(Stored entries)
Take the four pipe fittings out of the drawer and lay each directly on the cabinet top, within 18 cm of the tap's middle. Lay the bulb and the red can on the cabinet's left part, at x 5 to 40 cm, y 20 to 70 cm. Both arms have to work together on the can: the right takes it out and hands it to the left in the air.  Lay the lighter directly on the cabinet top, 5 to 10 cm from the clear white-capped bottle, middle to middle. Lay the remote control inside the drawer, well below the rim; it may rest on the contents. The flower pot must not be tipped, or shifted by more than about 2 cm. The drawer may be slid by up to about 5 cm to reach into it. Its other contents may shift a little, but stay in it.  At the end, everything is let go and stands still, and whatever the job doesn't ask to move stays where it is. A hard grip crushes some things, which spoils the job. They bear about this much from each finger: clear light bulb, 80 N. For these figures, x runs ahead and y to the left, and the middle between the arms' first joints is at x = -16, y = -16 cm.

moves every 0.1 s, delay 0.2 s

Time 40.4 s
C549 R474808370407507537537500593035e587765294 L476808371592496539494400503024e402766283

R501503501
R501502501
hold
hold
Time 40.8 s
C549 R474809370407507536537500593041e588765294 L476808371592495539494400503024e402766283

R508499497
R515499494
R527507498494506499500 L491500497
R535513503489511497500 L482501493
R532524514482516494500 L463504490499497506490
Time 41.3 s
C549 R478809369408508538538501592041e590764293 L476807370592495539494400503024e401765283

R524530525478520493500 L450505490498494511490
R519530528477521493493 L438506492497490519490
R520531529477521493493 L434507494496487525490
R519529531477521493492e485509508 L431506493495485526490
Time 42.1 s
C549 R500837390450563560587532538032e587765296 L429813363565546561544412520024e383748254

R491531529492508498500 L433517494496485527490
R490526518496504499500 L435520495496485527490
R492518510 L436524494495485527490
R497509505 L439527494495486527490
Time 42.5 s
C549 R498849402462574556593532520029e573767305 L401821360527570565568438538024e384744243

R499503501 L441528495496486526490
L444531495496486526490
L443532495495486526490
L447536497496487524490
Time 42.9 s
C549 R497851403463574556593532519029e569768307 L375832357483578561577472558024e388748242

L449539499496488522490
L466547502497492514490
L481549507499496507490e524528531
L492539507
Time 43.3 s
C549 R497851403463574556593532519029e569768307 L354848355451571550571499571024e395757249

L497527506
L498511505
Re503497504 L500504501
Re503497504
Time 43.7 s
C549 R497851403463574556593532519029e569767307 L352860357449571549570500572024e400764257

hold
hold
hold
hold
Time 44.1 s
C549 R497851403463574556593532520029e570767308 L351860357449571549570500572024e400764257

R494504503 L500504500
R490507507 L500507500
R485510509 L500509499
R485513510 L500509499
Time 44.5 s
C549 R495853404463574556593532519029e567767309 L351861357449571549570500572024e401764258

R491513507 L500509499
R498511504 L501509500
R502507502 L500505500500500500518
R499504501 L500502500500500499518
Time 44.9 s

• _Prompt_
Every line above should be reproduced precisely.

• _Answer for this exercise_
Take the four pipe fittings out of the drawer and lay each directly on the cabinet top, within 18 cm of the tap's middle. Lay the bulb and the red can on the cabinet's left part, at x 5 to 40 cm, y 20 to 70 cm. Both arms have to work together on the can: the right takes it out and hands it to the left in the air.  Lay the lighter directly on the cabinet top, 5 to 10 cm from the clear white-capped bottle, middle to middle. Lay the remote control inside the drawer, well below the rim; it may rest on the contents. The flower pot must not be tipped, or shifted by more than about 2 cm. The drawer may be slid by up to about 5 cm to reach into it. Its other contents may shift a little, but stay in it.  At the end, everything is let go and stands still, and whatever the job doesn't ask to move stays where it is. A hard grip crushes some things, which spoils the job. They bear about this much from each finger: clear light bulb, 80 N. For these figures, x runs ahead and y to the left, and the middle between the arms' first joints is at x = -16, y = -16 cm.

moves every 0.1 s, delay 0.2 s

Time 40.4 s
C549 R474808370407507537537500593035e587765294 L476808371592496539494400503024e402766283

R501503501
R501502501
hold
hold
Time 40.8 s
C549 R474809370407507536537500593041e588765294 L476808371592495539494400503024e402766283

R508499497
R515499494
R527507498494506499500 L491500497
R535513503489511497500 L482501493
R532524514482516494500 L463504490499497506490
Time 41.3 s
C549 R478809369408508538538501592041e590764293 L476807370592495539494400503024e401765283

R524530525478520493500 L450505490498494511490
R519530528477521493493 L438506492497490519490
R520531529477521493493 L434507494496487525490
R519529531477521493492e485509508 L431506493495485526490
Time 42.1 s
C549 R500837390450563560587532538032e587765296 L429813363565546561544412520024e383748254

R491531529492508498500 L433517494496485527490
R490526518496504499500 L435520495496485527490
R492518510 L436524494495485527490
R497509505 L439527494495486527490
Time 42.5 s
C549 R498849402462574556593532520029e573767305 L401821360527570565568438538024e384744243

R499503501 L441528495496486526490
L444531495496486526490
L443532495495486526490
L447536497496487524490
Time 42.9 s
C549 R497851403463574556593532519029e569768307 L375832357483578561577472558024e388748242

L449539499496488522490
L466547502497492514490
L481549507499496507490e524528531
L492539507
Time 43.3 s
C549 R497851403463574556593532519029e569768307 L354848355451571550571499571024e395757249

L497527506
L498511505
Re503497504 L500504501
Re503497504
Time 43.7 s
C549 R497851403463574556593532519029e569767307 L352860357449571549570500572024e400764257

hold
hold
hold
hold
Time 44.1 s
C549 R497851403463574556593532520029e570767308 L351860357449571549570500572024e400764257

R494504503 L500504500
R490507507 L500507500
R485510509 L500509499
R485513510 L500509499
Time 44.5 s
C549 R495853404463574556593532519029e567767309 L351861357449571549570500572024e401764258

R491513507 L500509499
R498511504 L501509500
R502507502 L500505500500500500518
R499504501 L500502500500500499518
Time 44.9 s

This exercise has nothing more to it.